Detailed Action
The present application, filed on or after March 16, 2013, is being examined under the first inventor to file provisions of the AIA .
Claims Status.
This Office Action is responsive to the amendment filed on 10/14/2025. Claims 1-10 were pending. Claims 2,3 and 5-7 have been amended. Claims 1-10 are now pending. Claims 1-10 are presented for examination. Applicant's arguments have been considered.
Response to Amendment
Rejection of claims 2,3 and 5-7 under 35 U.S.C. 112(b) set forth in the Office Action 07/14/2025 is withdrawn in respond to Remarks/Amendments from 10/14/2025.
Response to Arguments
Applicant's arguments filed 10/14/2025 have been fully considered but they are not persuasive.
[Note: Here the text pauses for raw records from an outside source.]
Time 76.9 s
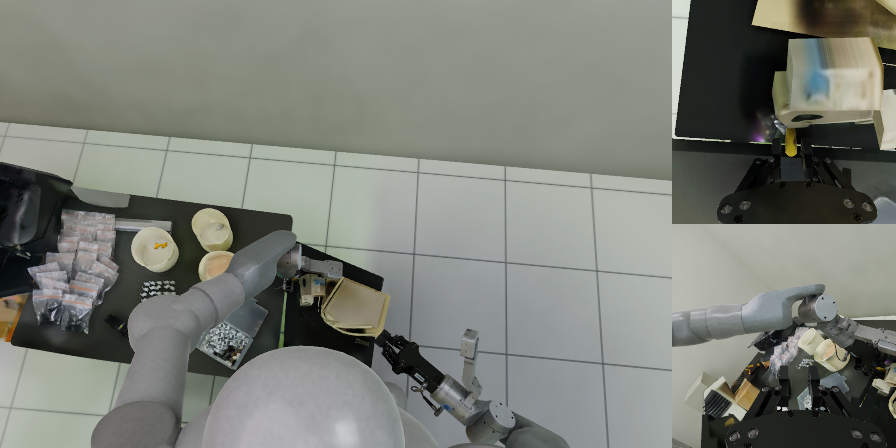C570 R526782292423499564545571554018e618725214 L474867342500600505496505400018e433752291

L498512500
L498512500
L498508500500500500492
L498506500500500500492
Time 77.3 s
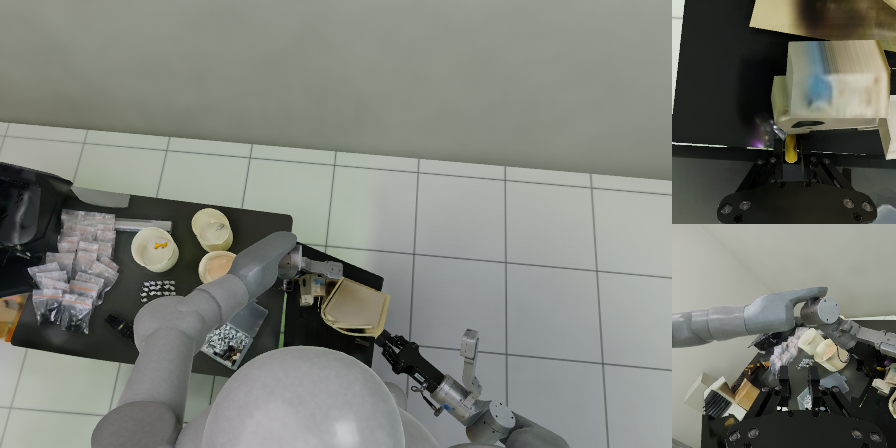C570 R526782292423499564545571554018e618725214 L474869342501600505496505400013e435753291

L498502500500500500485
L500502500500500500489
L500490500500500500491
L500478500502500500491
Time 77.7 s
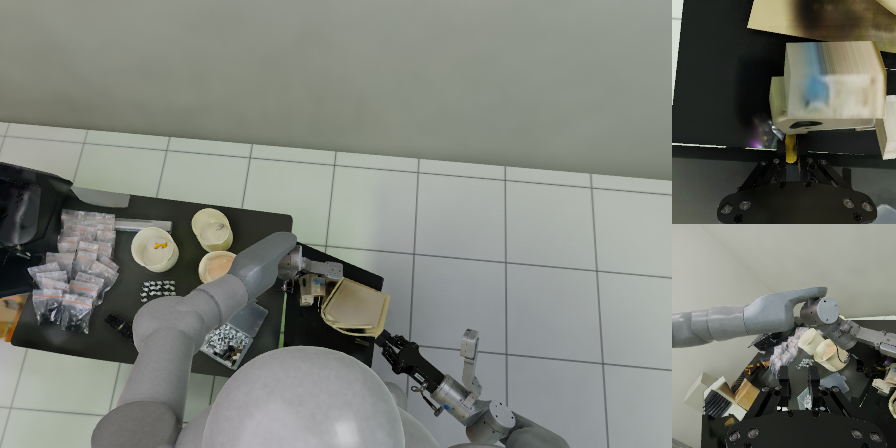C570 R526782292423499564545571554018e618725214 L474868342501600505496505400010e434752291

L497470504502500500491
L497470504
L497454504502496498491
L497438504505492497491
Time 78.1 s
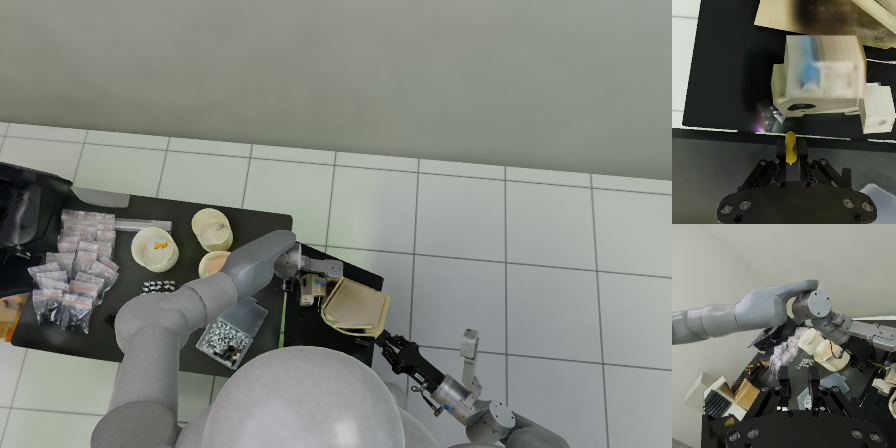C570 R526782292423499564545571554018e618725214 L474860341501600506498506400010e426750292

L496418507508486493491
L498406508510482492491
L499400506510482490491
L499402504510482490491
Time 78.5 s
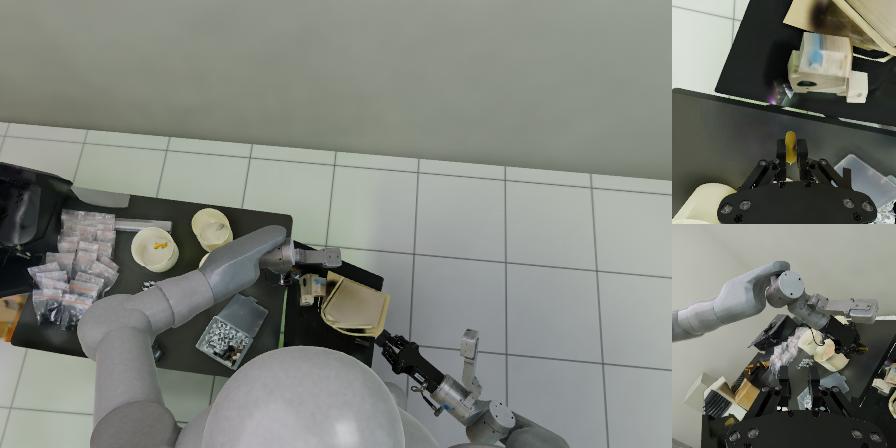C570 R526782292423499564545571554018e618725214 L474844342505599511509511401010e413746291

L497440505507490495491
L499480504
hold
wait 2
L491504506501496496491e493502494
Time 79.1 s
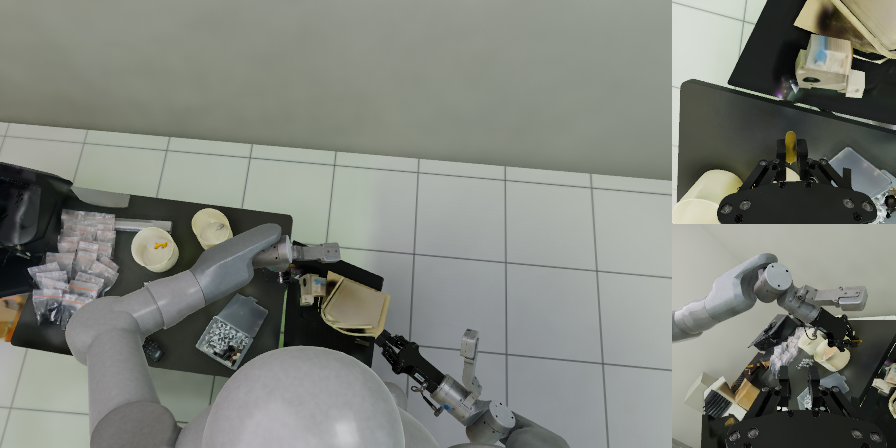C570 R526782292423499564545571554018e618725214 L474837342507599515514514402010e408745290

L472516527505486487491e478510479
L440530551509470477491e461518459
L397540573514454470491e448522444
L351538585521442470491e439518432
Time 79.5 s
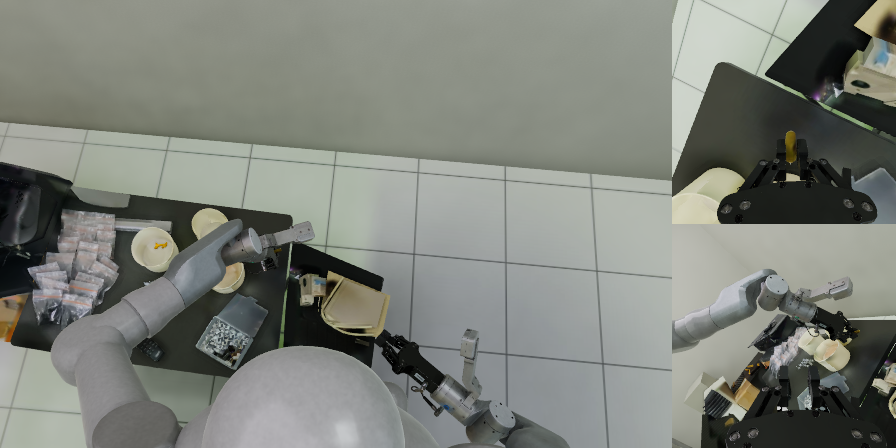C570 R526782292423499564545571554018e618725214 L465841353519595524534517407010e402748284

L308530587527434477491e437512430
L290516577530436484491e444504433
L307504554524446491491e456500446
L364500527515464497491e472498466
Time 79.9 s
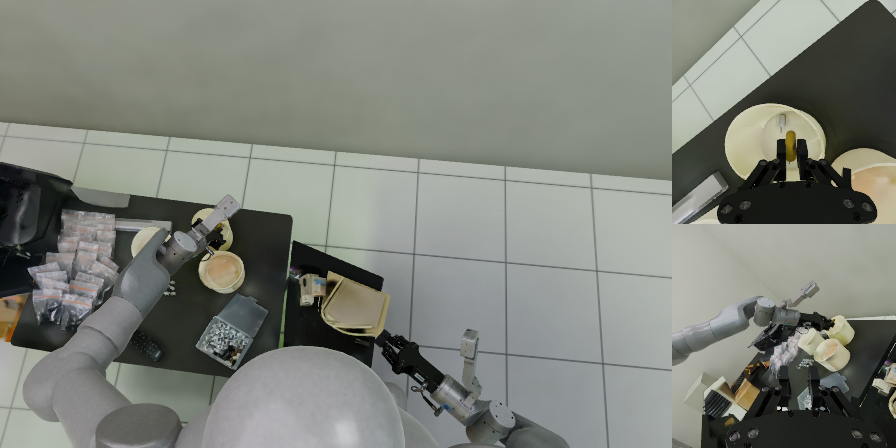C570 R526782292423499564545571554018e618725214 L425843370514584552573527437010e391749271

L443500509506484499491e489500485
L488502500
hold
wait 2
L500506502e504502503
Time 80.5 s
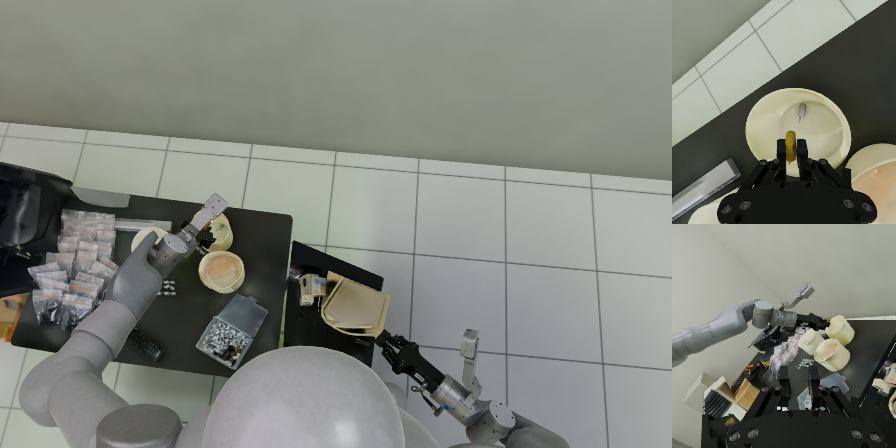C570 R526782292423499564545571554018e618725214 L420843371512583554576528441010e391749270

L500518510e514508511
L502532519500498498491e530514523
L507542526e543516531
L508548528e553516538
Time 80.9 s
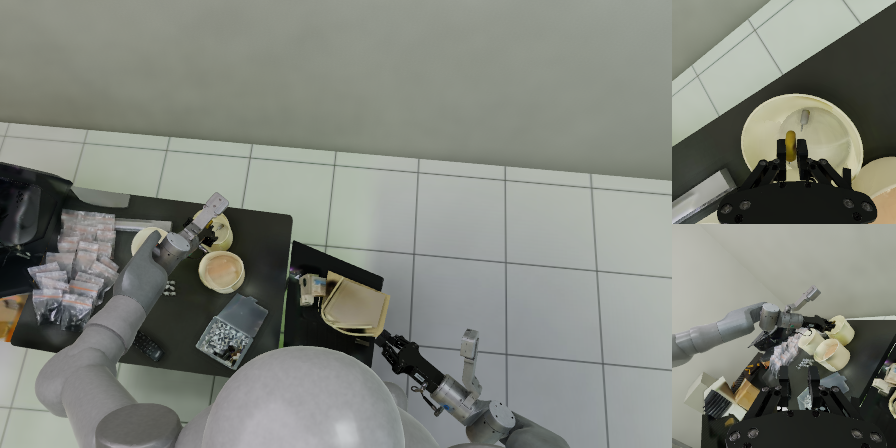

Applicant argues: “Independent claim 1 sets forth a method comprising, inter alia: heating high-purity vanadium pentoxide and reducing it using a reducing gas to obtain a low-valence vanadium oxide; and mixing the low-valence vanadium oxide with an activating agent, and then heating and activating to obtain a vanadium-containing paste electrolyte. Li describes a method for preparing a liquid vanadium electrolyte via direct chemical reduction and liquid-phase processing. However, contrary to the PTO's assertions, Li fails to teach a step of obtaining a paste electrolyte as required by claim 1. Such a step is neither taught nor suggested by Li”.
Examiner respectfully disagrees. Firstly (please see Examiner’s marked claim 1 below) independent claim 1 claims a method for preparing a vanadium electrolyte (see preamble) and the step of dissolving the vanadium-containing paste electrolyte to obtain a vanadium electrolyte as a final product, not vanadium-containing paste electrolyte. One skilled in the art would interpret term dissolving as formation of solution. The vanadium-containing paste electrolyte is an intermediate in the claimed process for the preparing a vanadium electrolyte, the same electrolyte disclosed by Li. Moreover, Li teaches the step of washing and filtering the material after washing and filtering in step (2) with 1000 mL of 5 wt. % dilute sulfuric acid three times, and then step of complete dissolving of product after said step. It means that intermediate after this step is not completely dissolved and as such interpreted as a paste (see para 97 and 98).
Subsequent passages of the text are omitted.